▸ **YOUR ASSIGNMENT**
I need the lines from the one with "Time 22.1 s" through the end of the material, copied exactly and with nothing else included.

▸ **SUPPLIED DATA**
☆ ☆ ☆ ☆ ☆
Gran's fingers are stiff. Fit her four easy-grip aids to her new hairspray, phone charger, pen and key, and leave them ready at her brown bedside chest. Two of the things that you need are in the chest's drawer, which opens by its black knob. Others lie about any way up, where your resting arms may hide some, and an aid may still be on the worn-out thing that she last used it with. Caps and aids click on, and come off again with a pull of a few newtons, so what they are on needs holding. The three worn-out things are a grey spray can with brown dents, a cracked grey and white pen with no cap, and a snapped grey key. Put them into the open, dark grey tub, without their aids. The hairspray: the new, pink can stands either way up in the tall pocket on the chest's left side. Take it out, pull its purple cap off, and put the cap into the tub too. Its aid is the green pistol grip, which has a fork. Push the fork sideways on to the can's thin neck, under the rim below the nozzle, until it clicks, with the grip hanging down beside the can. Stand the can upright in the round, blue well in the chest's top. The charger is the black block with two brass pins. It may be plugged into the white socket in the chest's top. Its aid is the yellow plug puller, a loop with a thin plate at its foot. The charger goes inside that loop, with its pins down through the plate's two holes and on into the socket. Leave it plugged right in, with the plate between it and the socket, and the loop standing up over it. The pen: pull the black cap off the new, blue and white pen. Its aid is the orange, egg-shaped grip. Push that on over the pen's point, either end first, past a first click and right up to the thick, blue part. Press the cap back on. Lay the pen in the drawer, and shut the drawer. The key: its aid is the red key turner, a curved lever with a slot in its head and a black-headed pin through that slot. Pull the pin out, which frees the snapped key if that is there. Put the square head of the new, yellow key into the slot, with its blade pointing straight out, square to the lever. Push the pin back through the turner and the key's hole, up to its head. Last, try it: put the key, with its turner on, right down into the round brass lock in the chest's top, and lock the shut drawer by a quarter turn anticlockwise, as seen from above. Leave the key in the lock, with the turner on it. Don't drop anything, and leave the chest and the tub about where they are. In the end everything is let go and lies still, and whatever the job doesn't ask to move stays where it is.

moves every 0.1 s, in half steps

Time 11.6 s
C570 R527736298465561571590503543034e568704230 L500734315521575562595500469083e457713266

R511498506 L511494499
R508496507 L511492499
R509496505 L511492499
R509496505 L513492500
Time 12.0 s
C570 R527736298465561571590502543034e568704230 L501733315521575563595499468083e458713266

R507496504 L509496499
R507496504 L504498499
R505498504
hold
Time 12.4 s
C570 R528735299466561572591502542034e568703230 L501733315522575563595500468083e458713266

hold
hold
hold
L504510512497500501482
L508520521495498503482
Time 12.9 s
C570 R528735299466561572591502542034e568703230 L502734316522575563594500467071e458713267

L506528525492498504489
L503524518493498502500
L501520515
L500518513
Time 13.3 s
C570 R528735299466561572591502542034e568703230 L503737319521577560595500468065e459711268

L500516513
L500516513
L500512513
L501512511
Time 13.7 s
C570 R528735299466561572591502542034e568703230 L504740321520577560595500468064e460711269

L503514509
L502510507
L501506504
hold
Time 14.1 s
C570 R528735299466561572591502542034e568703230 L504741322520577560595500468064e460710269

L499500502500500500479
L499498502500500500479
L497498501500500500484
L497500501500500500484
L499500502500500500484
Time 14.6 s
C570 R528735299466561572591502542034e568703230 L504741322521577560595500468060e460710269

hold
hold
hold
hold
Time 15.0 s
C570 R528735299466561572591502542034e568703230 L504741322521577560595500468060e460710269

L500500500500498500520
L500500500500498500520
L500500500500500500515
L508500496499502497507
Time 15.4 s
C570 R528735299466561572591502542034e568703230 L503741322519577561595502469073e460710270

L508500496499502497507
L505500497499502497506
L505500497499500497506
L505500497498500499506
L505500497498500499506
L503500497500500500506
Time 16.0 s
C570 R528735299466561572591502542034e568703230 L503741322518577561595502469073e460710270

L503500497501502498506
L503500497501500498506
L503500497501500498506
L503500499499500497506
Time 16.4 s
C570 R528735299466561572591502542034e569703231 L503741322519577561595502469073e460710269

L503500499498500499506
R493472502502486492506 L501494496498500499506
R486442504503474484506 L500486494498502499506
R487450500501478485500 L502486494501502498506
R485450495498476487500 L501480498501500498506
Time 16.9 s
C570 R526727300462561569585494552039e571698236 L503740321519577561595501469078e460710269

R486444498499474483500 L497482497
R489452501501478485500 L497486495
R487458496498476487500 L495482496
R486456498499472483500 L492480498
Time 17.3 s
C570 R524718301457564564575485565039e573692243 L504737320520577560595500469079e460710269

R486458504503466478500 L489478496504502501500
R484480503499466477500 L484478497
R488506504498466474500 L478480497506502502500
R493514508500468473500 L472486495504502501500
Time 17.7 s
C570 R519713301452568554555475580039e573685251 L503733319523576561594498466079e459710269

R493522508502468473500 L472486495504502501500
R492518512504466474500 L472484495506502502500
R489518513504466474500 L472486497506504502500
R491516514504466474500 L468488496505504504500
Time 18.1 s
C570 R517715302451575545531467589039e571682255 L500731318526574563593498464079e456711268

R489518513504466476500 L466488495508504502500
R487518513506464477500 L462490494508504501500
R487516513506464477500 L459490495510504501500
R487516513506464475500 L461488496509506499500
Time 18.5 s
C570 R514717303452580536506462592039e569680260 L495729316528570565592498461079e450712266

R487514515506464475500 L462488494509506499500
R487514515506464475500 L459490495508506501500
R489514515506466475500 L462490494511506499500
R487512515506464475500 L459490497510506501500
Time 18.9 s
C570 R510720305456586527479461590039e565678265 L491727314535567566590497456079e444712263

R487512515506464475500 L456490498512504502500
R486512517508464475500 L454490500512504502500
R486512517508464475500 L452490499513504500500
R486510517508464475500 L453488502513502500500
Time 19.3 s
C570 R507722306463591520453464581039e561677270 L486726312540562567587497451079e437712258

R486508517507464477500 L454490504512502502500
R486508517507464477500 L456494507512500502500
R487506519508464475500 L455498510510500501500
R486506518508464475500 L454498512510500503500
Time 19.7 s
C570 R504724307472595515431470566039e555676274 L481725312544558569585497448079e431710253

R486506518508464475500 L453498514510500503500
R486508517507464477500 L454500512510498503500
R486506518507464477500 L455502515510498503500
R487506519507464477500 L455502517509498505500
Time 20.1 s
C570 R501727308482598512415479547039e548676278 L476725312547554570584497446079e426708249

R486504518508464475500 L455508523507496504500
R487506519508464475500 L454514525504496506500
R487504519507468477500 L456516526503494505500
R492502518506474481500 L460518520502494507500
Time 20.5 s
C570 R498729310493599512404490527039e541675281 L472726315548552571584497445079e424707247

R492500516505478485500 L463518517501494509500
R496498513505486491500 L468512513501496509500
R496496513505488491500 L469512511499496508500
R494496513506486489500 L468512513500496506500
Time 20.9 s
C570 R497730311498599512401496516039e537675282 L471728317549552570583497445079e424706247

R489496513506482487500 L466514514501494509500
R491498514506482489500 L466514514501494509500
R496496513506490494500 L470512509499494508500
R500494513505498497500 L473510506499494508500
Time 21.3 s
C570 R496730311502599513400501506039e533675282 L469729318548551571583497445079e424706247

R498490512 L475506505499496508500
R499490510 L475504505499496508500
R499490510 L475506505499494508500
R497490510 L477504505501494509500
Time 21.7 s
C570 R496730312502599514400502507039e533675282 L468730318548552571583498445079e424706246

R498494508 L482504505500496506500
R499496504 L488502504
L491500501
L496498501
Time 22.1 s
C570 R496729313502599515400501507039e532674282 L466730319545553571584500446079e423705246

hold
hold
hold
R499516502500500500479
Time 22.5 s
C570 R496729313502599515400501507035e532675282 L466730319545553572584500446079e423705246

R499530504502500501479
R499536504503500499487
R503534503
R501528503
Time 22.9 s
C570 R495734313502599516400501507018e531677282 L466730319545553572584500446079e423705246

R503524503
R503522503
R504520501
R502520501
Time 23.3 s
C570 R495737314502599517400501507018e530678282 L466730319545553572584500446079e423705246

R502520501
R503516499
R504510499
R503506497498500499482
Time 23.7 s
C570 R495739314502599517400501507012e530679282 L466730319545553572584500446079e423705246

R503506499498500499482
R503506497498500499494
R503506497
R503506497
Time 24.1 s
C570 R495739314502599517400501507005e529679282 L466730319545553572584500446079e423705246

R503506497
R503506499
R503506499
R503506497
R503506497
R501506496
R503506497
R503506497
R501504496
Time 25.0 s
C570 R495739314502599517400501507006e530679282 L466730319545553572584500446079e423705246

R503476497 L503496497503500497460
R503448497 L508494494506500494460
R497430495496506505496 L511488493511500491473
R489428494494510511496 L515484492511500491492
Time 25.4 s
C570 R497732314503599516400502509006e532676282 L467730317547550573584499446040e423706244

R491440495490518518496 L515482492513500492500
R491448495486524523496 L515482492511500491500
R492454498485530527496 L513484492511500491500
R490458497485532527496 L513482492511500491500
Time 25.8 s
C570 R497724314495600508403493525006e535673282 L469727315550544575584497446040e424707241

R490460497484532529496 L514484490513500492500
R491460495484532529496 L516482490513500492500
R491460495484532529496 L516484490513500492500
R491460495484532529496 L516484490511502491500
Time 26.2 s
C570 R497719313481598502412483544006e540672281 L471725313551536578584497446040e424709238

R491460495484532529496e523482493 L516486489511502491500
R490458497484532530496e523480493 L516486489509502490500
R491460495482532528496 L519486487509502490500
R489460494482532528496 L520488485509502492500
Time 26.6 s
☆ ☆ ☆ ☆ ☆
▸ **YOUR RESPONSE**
Time 22.1 s
C570 R496729313502599515400501507039e532674282 L466730319545553571584500446079e423705246

hold
hold
hold
R499516502500500500479
Time 22.5 s
C570 R496729313502599515400501507035e532675282 L466730319545553572584500446079e423705246

R499530504502500501479
R499536504503500499487
R503534503
R501528503
Time 22.9 s
C570 R495734313502599516400501507018e531677282 L466730319545553572584500446079e423705246

R503524503
R503522503
R504520501
R502520501
Time 23.3 s
C570 R495737314502599517400501507018e530678282 L466730319545553572584500446079e423705246

R502520501
R503516499
R504510499
R503506497498500499482
Time 23.7 s
C570 R495739314502599517400501507012e530679282 L466730319545553572584500446079e423705246

R503506499498500499482
R503506497498500499494
R503506497
R503506497
Time 24.1 s
C570 R495739314502599517400501507005e529679282 L466730319545553572584500446079e423705246

R503506497
R503506499
R503506499
R503506497
R503506497
R501506496
R503506497
R503506497
R501504496
Time 25.0 s
C570 R495739314502599517400501507006e530679282 L466730319545553572584500446079e423705246

R503476497 L503496497503500497460
R503448497 L508494494506500494460
R497430495496506505496 L511488493511500491473
R489428494494510511496 L515484492511500491492
Time 25.4 s
C570 R497732314503599516400502509006e532676282 L467730317547550573584499446040e423706244

R491440495490518518496 L515482492513500492500
R491448495486524523496 L515482492511500491500
R492454498485530527496 L513484492511500491500
R490458497485532527496 L513482492511500491500
Time 25.8 s
C570 R497724314495600508403493525006e535673282 L469727315550544575584497446040e424707241

R490460497484532529496 L514484490513500492500
R491460495484532529496 L516482490513500492500
R491460495484532529496 L516484490513500492500
R491460495484532529496 L516484490511502491500
Time 26.2 s
C570 R497719313481598502412483544006e540672281 L471725313551536578584497446040e424709238

R491460495484532529496e523482493 L516486489511502491500
R490458497484532530496e523480493 L516486489509502490500
R491460495482532528496 L519486487509502490500
R489460494482532528496 L520488485509502492500
Time 26.6 s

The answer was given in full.